Tuesday, June 30, 2015

Whispers and Storms

It was 2:30 am on some street in downtown Pittsburgh
And we had just come out the back door of a tiny punk bar.
I was definitely under-dressed for a cold winter night in September,
And you were too drunk to drive.
I held your keys in my hand, feeling their weight in my fingers.
Your key chain said “too young to die” and I hoped that were true.
You were staring at me, a half grin on your face,
That I didn't particularly like much.
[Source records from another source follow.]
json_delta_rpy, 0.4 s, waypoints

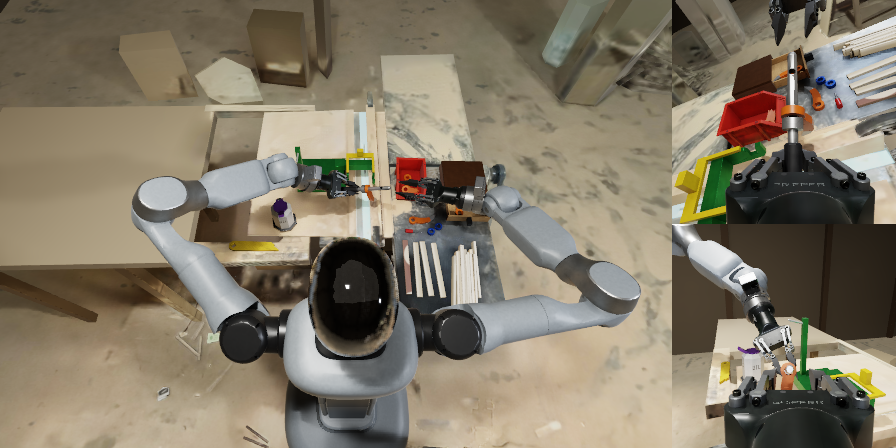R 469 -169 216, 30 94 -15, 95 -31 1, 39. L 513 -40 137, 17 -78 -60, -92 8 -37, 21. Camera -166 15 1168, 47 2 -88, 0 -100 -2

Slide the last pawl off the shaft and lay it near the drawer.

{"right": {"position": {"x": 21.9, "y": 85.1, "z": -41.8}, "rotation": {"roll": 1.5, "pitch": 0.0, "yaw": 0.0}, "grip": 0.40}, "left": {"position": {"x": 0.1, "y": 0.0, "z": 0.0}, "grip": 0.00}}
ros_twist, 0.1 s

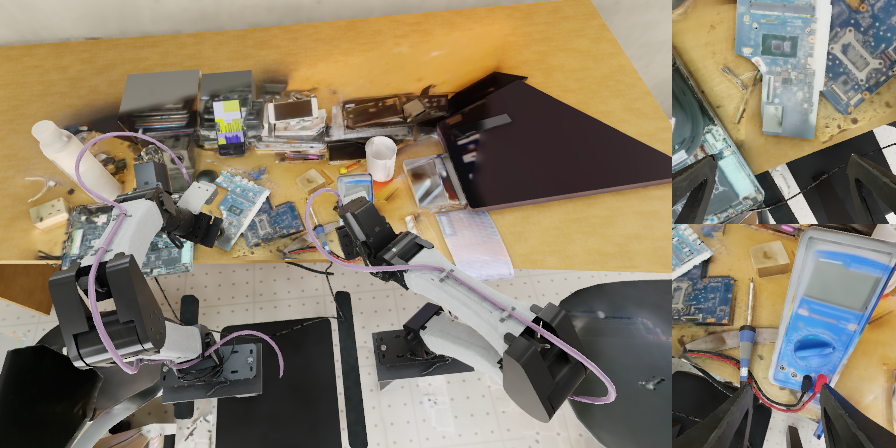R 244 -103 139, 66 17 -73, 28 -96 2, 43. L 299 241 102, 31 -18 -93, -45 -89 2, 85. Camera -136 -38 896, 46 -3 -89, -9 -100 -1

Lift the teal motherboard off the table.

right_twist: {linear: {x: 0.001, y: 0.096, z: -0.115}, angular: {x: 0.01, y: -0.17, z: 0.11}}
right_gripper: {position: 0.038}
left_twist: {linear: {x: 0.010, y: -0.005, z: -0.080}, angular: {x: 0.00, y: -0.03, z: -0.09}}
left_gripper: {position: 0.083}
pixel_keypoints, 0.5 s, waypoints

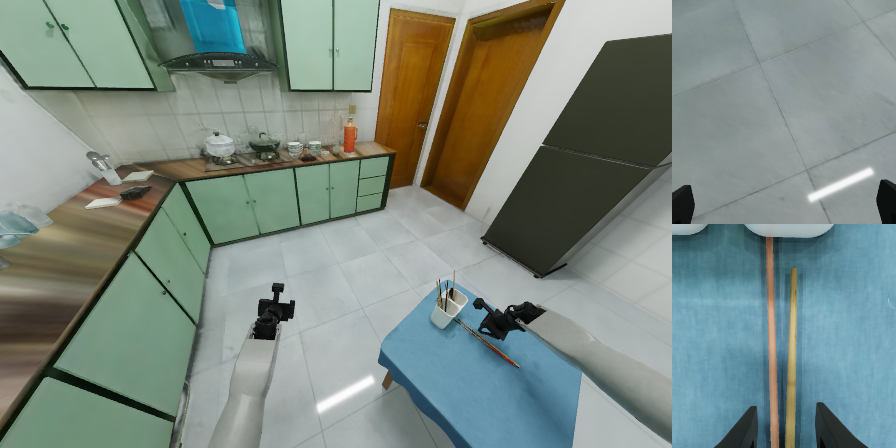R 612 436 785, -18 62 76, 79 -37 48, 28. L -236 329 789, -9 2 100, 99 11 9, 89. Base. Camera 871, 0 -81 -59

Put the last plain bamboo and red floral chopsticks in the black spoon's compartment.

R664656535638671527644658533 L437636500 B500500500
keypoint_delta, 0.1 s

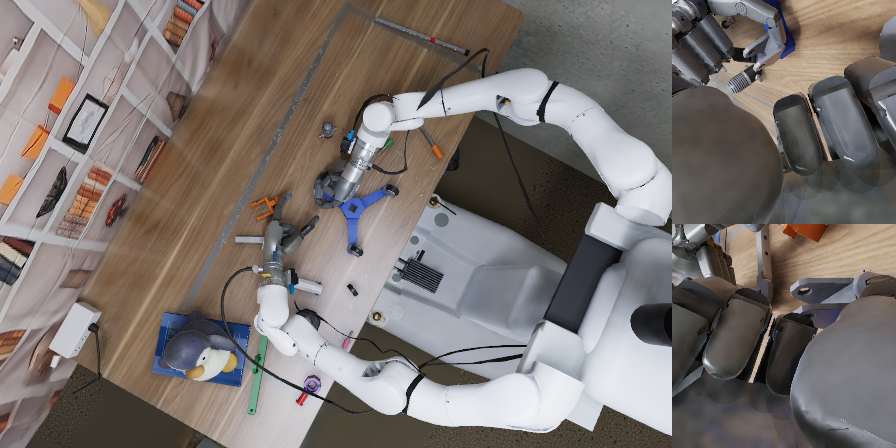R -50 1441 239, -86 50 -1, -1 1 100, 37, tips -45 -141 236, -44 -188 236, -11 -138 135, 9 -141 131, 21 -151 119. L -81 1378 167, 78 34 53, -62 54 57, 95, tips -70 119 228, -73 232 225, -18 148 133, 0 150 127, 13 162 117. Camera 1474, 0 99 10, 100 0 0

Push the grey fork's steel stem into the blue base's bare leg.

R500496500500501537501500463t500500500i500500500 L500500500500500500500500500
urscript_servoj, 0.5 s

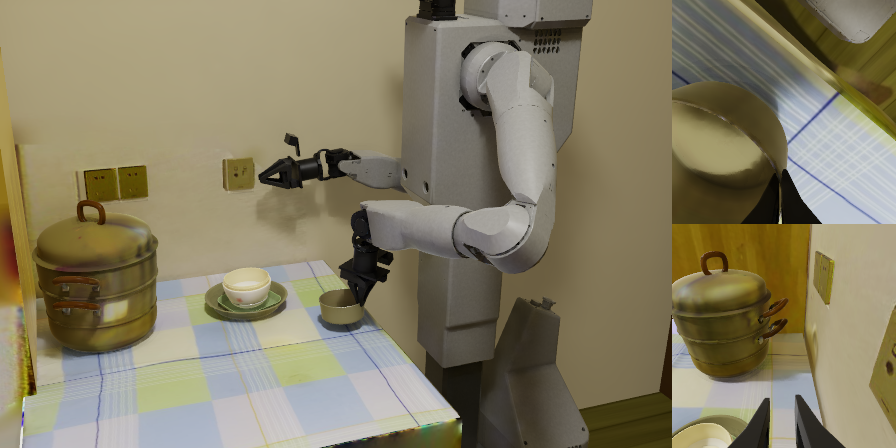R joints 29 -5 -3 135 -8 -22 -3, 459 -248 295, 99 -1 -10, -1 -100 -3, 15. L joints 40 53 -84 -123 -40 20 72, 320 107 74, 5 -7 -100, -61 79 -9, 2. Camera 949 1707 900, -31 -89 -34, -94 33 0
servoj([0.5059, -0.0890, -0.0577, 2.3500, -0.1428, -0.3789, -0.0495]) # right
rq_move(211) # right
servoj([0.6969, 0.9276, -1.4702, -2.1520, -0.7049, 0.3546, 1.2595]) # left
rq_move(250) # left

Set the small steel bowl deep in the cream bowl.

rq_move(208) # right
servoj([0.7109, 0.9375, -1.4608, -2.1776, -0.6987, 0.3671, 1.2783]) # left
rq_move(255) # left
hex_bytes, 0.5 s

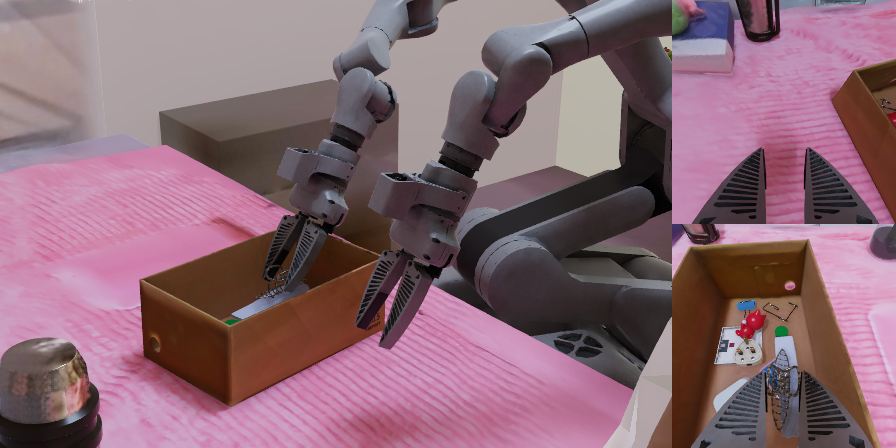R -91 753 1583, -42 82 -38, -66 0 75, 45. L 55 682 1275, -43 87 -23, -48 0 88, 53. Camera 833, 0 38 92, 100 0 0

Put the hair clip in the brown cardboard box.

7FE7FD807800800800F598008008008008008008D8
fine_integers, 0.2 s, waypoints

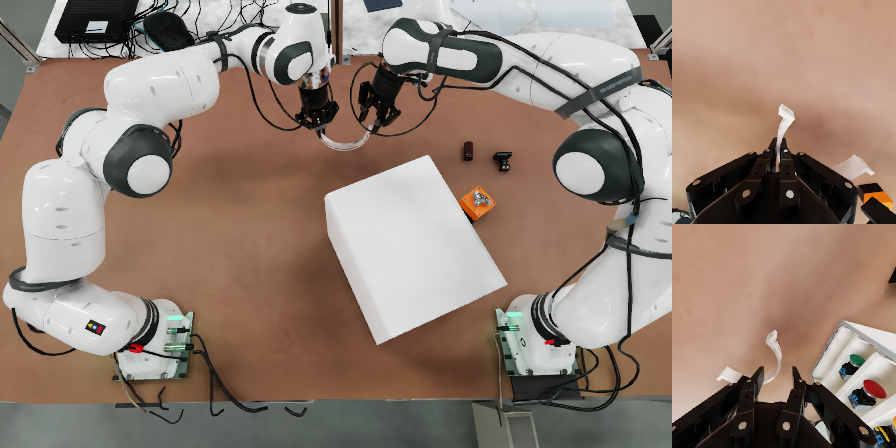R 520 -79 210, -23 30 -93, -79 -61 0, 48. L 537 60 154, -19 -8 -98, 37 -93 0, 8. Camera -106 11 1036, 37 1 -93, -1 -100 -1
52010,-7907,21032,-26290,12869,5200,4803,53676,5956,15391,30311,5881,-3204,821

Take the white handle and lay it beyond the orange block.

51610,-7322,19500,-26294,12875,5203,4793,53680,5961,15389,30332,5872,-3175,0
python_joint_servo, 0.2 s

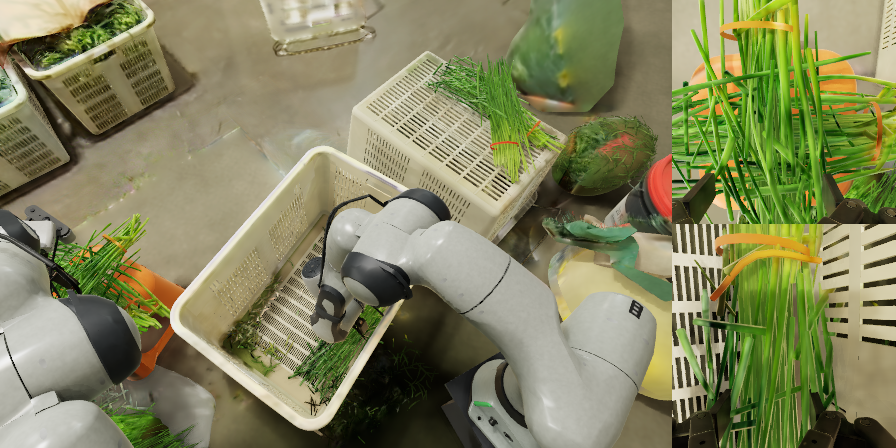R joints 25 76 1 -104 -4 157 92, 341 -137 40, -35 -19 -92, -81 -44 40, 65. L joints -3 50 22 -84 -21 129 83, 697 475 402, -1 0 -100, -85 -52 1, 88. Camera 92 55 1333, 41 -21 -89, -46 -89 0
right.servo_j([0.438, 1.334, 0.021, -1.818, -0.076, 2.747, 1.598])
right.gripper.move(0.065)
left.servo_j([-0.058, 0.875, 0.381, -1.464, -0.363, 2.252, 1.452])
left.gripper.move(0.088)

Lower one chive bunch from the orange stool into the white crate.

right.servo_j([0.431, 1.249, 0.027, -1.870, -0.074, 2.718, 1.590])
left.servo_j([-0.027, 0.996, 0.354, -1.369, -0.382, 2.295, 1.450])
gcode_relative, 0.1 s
I wondered how I looked to you.
You in your band tee-shirt and sleepy blue eyes,
Blonde hair falling, creating a frame … you are beautiful.
It was an old cliché, but I never loved anyone more.
We were on the verge of a screaming battle
I could feel it on the wind like a whisper of a bad omen
Teasing me that I could lose my man with just one wrong word.
I reached up slowly and touched your cheek, and you kissed my palm,
Humming as you did.
Touch has always been a glue for us, a wall-breaker, when we've started to build.
The half-grin is gone and you're smiling now
And the whispers of a bad omen have retreated back … back ...
You pull me into your arms and we're dancing and laughing
On a cold street in the middle of the night in Pittsburgh
And neither one of us quite knows why

But we both know that we missed a storm.